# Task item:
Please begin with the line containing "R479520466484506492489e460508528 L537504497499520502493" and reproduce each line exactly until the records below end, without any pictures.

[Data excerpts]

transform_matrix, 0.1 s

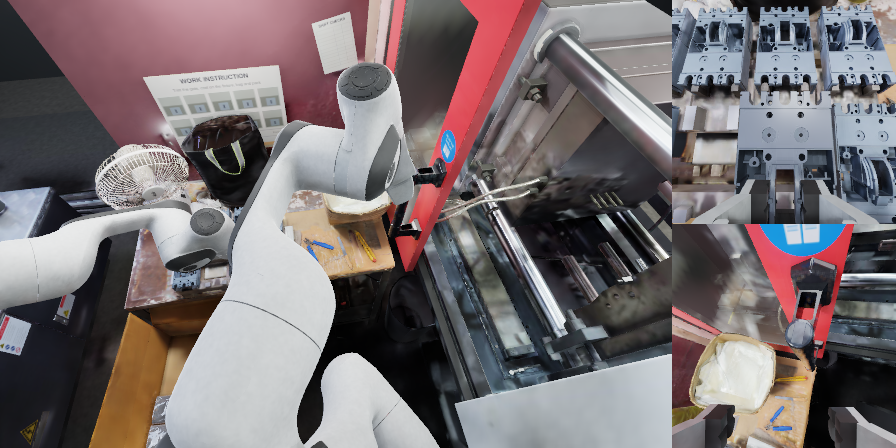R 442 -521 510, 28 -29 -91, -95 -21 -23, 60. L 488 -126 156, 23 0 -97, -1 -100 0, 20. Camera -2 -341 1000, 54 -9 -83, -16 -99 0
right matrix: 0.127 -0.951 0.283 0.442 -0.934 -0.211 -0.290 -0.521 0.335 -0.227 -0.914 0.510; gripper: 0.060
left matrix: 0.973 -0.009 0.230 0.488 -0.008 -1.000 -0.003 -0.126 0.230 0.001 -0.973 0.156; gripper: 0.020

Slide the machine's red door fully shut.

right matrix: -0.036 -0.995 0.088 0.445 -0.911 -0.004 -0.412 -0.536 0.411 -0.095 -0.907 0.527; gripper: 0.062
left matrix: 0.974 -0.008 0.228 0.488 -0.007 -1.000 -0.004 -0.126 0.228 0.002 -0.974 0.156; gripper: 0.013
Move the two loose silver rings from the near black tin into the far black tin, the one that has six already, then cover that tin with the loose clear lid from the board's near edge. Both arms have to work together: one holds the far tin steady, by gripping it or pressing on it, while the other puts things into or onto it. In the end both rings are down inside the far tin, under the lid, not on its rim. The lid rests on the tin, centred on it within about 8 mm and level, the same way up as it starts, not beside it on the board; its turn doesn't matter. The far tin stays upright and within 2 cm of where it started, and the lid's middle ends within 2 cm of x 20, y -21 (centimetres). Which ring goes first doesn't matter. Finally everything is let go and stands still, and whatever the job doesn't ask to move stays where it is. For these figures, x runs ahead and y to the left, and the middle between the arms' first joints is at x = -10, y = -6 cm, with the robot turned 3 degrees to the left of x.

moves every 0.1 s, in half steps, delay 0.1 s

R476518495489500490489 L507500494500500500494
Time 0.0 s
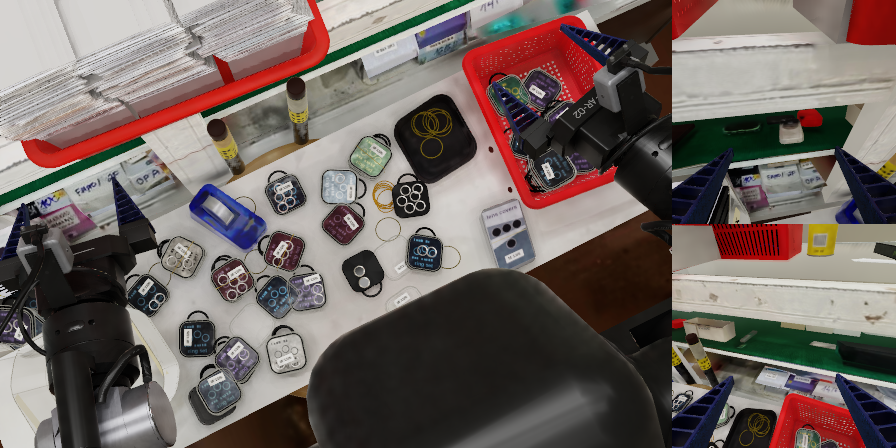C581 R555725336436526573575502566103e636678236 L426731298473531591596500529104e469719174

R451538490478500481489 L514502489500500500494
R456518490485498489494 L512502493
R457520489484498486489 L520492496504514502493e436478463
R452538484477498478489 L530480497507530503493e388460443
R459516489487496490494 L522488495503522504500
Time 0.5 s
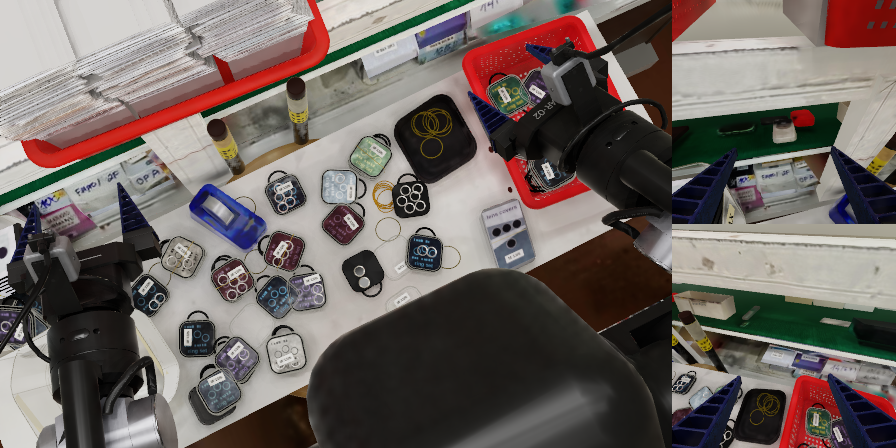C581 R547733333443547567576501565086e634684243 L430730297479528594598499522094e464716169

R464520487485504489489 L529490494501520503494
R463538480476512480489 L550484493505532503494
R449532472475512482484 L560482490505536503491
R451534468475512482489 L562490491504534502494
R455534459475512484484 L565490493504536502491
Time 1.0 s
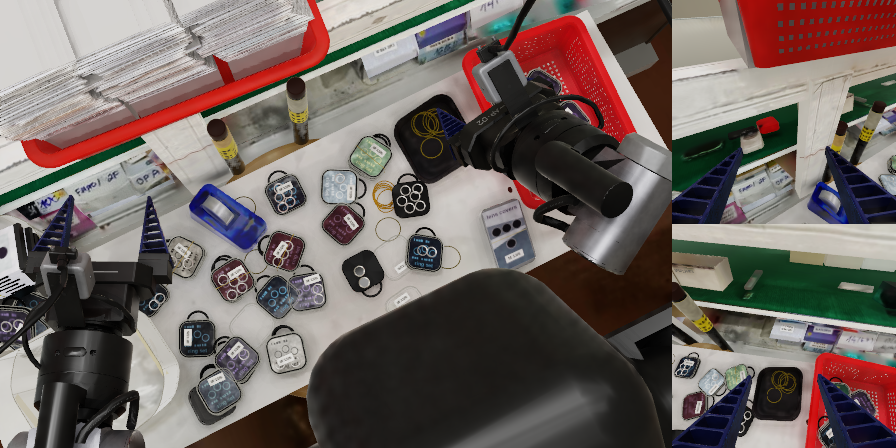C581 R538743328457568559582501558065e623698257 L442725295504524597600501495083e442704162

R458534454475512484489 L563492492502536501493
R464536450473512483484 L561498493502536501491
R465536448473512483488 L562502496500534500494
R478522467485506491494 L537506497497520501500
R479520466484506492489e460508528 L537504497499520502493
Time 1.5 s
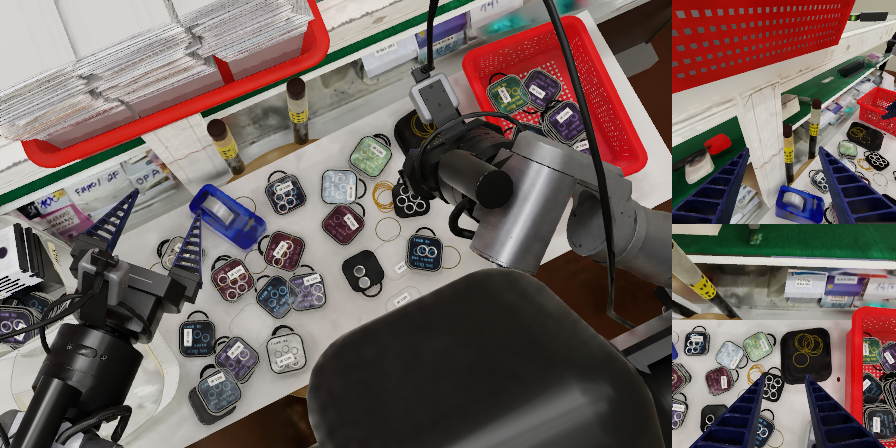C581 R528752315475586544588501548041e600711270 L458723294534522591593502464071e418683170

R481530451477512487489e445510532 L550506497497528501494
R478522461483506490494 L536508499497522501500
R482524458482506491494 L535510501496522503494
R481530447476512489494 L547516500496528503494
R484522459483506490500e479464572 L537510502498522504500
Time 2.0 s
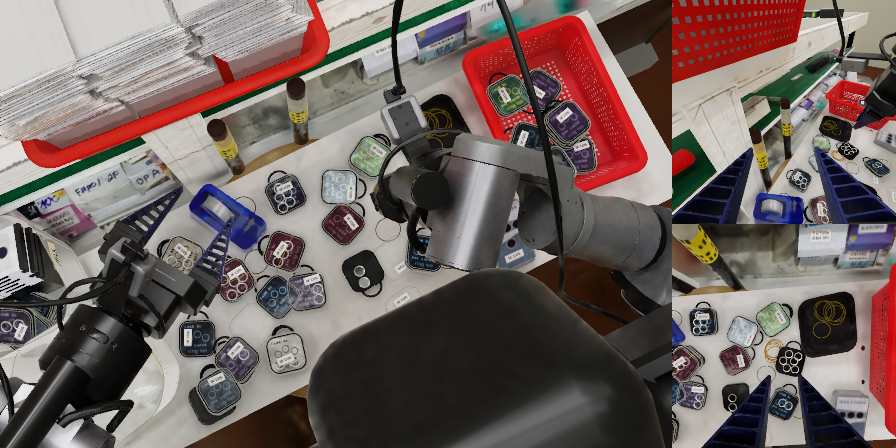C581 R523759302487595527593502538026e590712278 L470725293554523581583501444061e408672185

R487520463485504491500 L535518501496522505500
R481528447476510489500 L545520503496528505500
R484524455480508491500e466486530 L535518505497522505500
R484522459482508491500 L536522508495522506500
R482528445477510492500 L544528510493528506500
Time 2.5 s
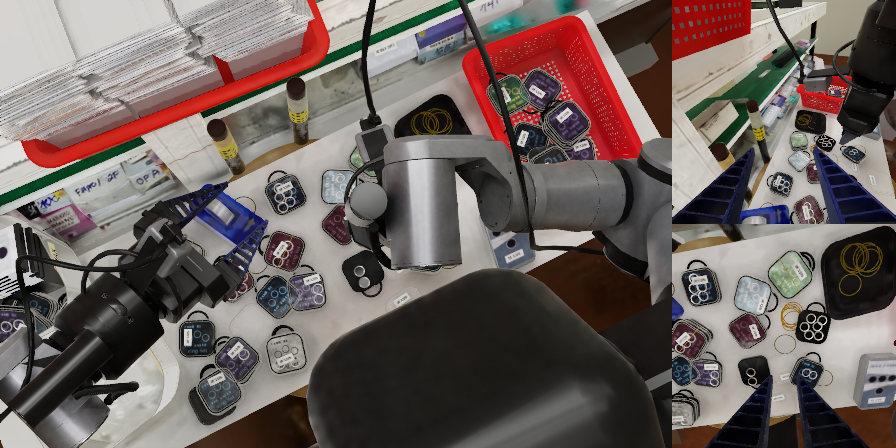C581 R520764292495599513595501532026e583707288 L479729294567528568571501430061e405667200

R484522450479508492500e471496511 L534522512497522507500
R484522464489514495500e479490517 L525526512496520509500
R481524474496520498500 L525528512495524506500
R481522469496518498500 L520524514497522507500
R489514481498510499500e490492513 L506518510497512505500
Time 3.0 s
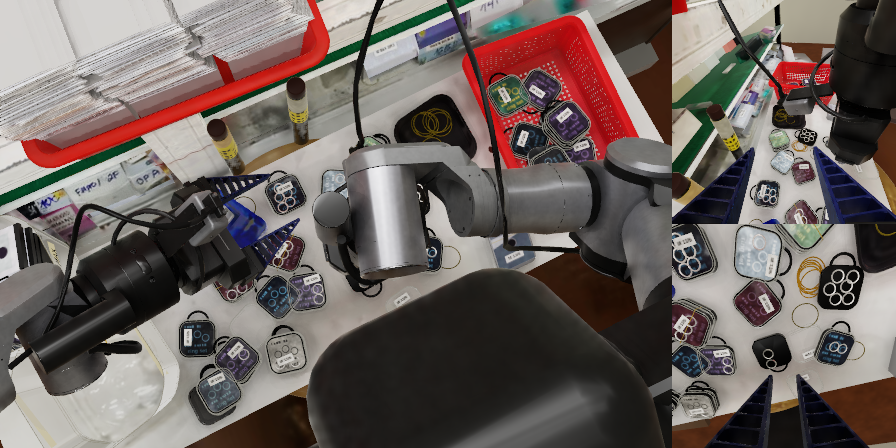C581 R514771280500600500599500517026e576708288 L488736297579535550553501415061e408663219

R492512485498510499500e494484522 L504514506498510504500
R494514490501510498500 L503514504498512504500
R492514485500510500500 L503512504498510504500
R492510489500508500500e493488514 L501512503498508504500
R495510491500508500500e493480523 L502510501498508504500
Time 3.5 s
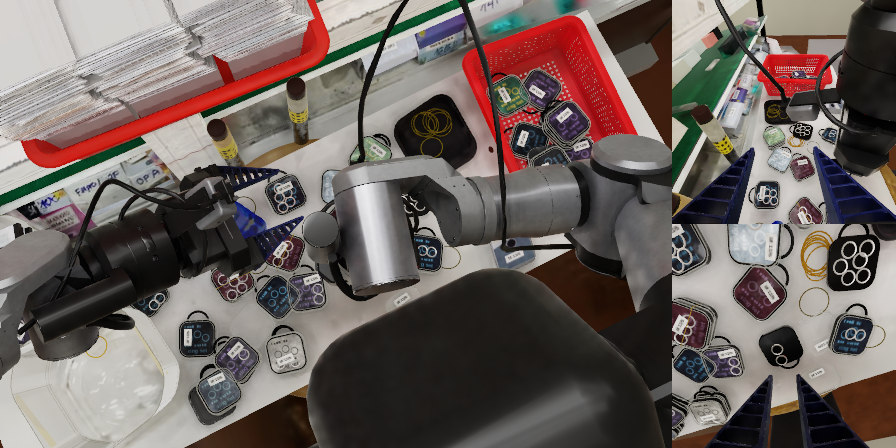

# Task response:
R479520466484506492489e460508528 L537504497499520502493
Time 1.5 s
C581 R528752315475586544588501548041e600711270 L458723294534522591593502464071e418683170

R481530451477512487489e445510532 L550506497497528501494
R478522461483506490494 L536508499497522501500
R482524458482506491494 L535510501496522503494
R481530447476512489494 L547516500496528503494
R484522459483506490500e479464572 L537510502498522504500
Time 2.0 s
C581 R523759302487595527593502538026e590712278 L470725293554523581583501444061e408672185

R487520463485504491500 L535518501496522505500
R481528447476510489500 L545520503496528505500
R484524455480508491500e466486530 L535518505497522505500
R484522459482508491500 L536522508495522506500
R482528445477510492500 L544528510493528506500
Time 2.5 s
C581 R520764292495599513595501532026e583707288 L479729294567528568571501430061e405667200

R484522450479508492500e471496511 L534522512497522507500
R484522464489514495500e479490517 L525526512496520509500
R481524474496520498500 L525528512495524506500
R481522469496518498500 L520524514497522507500
R489514481498510499500e490492513 L506518510497512505500
Time 3.0 s
C581 R514771280500600500599500517026e576708288 L488736297579535550553501415061e408663219

R492512485498510499500e494484522 L504514506498510504500
R494514490501510498500 L503514504498512504500
R492514485500510500500 L503512504498510504500
R492510489500508500500e493488514 L501512503498508504500
R495510491500508500500e493480523 L502510501498508504500
Time 3.5 s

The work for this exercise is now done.